6 Comments Post a comment
  1. An amazing initiative! (& I grew up in Norfolk, a wonderful county). Perhaps it should make an appearance at the CRE exhibition next year…

  2. Stephen Gutmann
    Jun 4 2010

    The pictures do show a remarkably well made lifesize model of the Tabernacle, for which I congratulate the creators. However, I wad more than a little perturbed to see the large wooden cross in one of the pictures. Yes I believe Jesus Christ is my Lord and Saviour, and He is also the Messiah of Israel. I am Jewish by descent, and I did not lose that by embracing Yeshua, and becoming a Minister within a Gentilized denomination! The Cross belongd in a separate place, perhaps where the New Testament interpretation and fulfilment are set out. If the organizers of this Tabernacle are going to welcome Jewish neighbours, friends, or even relatives, may I suggest this course of action. Otherwise the Cross placed in the setting of a model re-construction of the Tabernacle will cause unnecessary offence to Jewish people, the very ones G-d instructed through Moshe His prophet to build the Tabernacle. And I include Jewish believers in Jesus in that statement!

  3. Stephen Gutmann
    Jun 4 2010

    For “wad” please read “was” and for “belongd” please read “belongs.”

  4. Gerald Barlow
    Jun 6 2010

    i agree with Stephen above – biggest question is what is this for exactly and how is it to be used……
    Apart from anything a great initiative and a very great effort. Be nice to read or hear the rationale for how each item was interpreted and thus constructed – just a comment from the view of the Ark of the covenant but i suspect would apply to everything generally.

  5. Nick
    Jun 7 2010

    You say you don’t think the tabernacle had provisions for parking, but I disagree. The Bible often refers to Israel’s triumphs. Must have parked them somewhere.

  6. Jun 7 2010

    Thank you for all your comments.

    As I’ve not been involved, nor know precisely what the theological persuasions of the group are – Lorie is the practical one who makes it all happen but not the initiator (I don’t think) – i’m not really in a position to comment on how they might respond.

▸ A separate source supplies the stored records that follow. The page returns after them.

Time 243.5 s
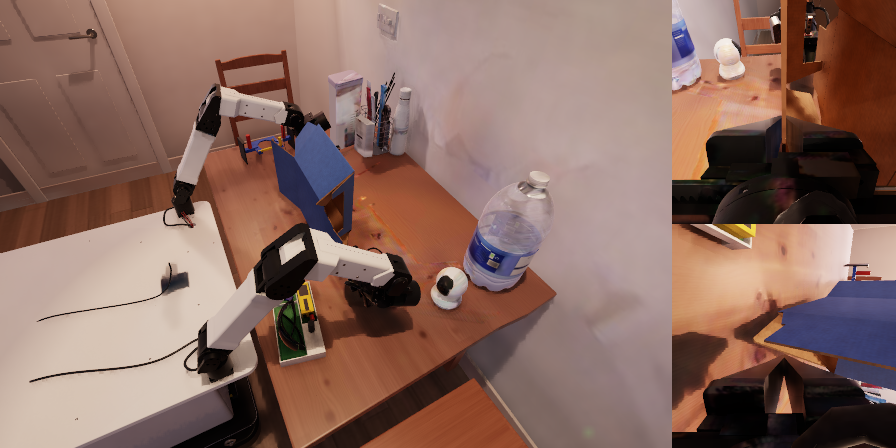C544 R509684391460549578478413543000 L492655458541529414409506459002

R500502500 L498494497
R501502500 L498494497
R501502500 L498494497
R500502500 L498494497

    But I do realise that there are genuine sensitivities here which we should do well to note. What i would say is that as far as I can tell, they are doing this as a means by which to explain the biblical and therefore profoundly Jewish, gospel – the overarching metanarrative of scripture being one of redemption. Therefore, this whole enterprise can only ever be a visual aid to this – and the cross being strategically placed in the place where sacrifices were made is to evoke the profound point that the writer to Hebrews makes in Hebrews 9 & 10 – namely that Christ’s sacrifice is once and for all (in contrast to the priests’ repeated sacrifices). This explains why (in the set up photographed) the grid at the centre of the sacrificial altar where the cross stands is symbolically broken. Obviously that is not historically accurate, but i would argue that it is theologically accurate. That is not a Jew/Gentile point – but one which the Jewish writers of the New Testament frequently insist upon.

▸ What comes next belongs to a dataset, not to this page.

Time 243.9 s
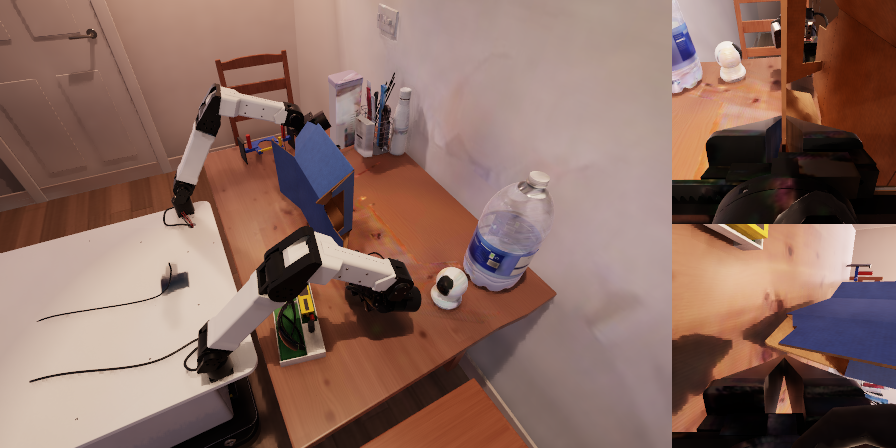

    Now, of course, this may cause some questions if not disturbance for those from a Jewish background. But if one was to do a full and accurate reenactment, no one could ever enter the Most Holy Place at all. Ironically enough, though, for Christian believers, especially those from a Gentile background like myself, this is a helpful means by which to reinforce our Jewish inheritance and the privilege of being ingrafted.

    I guess this debate will run and run – but i hope this helps a little bit.